Whether the exit strategy is a good or a bad thing is often heavily debated, and Levy from Startup Nation Central sees both the pros and cons of this development.
“As often – it’s complicated,” he says. “Alongside ‘exits,’ we would like to see more Israeli companies grow in Israel as independent, Israeli-based companies. This is happening gradually as the local ecosystem matures, and multinationals are now coming to Israel not only as investors but also as customers of Israeli startups. Multinationals with open innovation activities in Israel are critical for the growth of Israeli startups,” he tells NoCamels.
“Smart-Up” Nation
For a long time, Israel’s economy has remained relatively isolated from global supply chains and competition. But since products and services worldwide are being digitized and automized, Israel is no longer a so-called island, the Israel Innovation Authority said in its report. In addition, the supply of products from distant locations is becoming more inexpensive and efficient with the transformation of logistics and delivery systems, which makes local businesses and retailers increasingly vulnerable to global competitors. (As seen in the local reaction to the news that Amazon was making its first move into the Israeli market).
The IIA’s report also highlights that “the penetration of innovative technologies in highly regulated, ‘local’ fields, such as transportation and finance, is changing the rules of their usage. In particular, innovative, fast-moving startups are quickly becoming potential contenders for banks, credit card companies, and public transportation providers worldwide. Ultimately, it will become impossible, and undesirable, to halt their penetration to local operations in Israel.”
The Israel Innovation Authority has warned of long-term consequences if Israel does not advance at a quicker pace from a “startup nation to a smart-up nation.”
“Israel is facing a significant challenge on its way to becoming a smart technology economy: the gap must be bridged quickly in order to secure Israel’s future standing among the advanced economies of the world. The duality that has existed thus far between the innovative high-tech sector and the rest of the economy, which has been slow to adopt new technologies, is not sustainable,” the IIA report read.
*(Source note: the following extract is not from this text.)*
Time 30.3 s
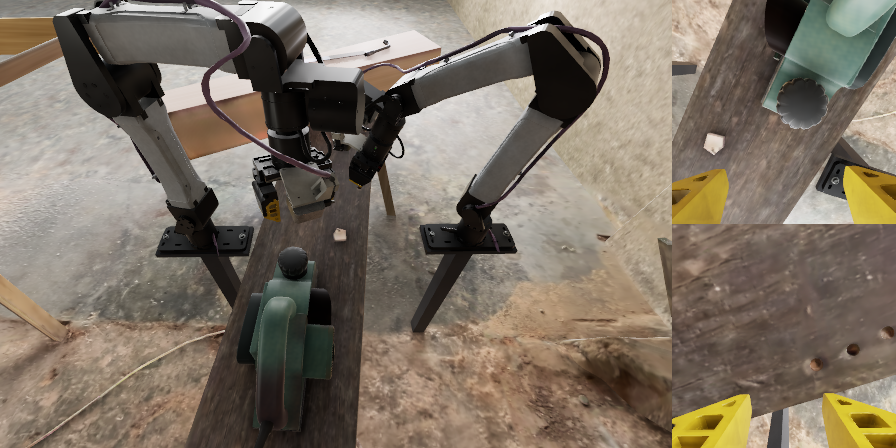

Start-Up Nation Central seems to have a clear plan of action in mind. It is advocating for (1) friendlier regulation where relevant, (2) helping to connect between startups and customers in Israel first and (3) the government being a facilitator of innovation, for instance in making public databases more accessible.
Levy says SNC it would like to see “more car-sharing rental solutions (Via is a good start), e-commerce (Amazon is a good start) and customer service solutions in banking and insurance (Lemonade is another example of an Israeli scale-up with no commercial activity in Israel).”
The Israel Innovation Authority, meanwhile, believes change will come from the Israeli public and its increased exposure to new standards in other developed countries. This “will increase pressure on regulators to adapt the rules to a new era,” the IIA said in its report.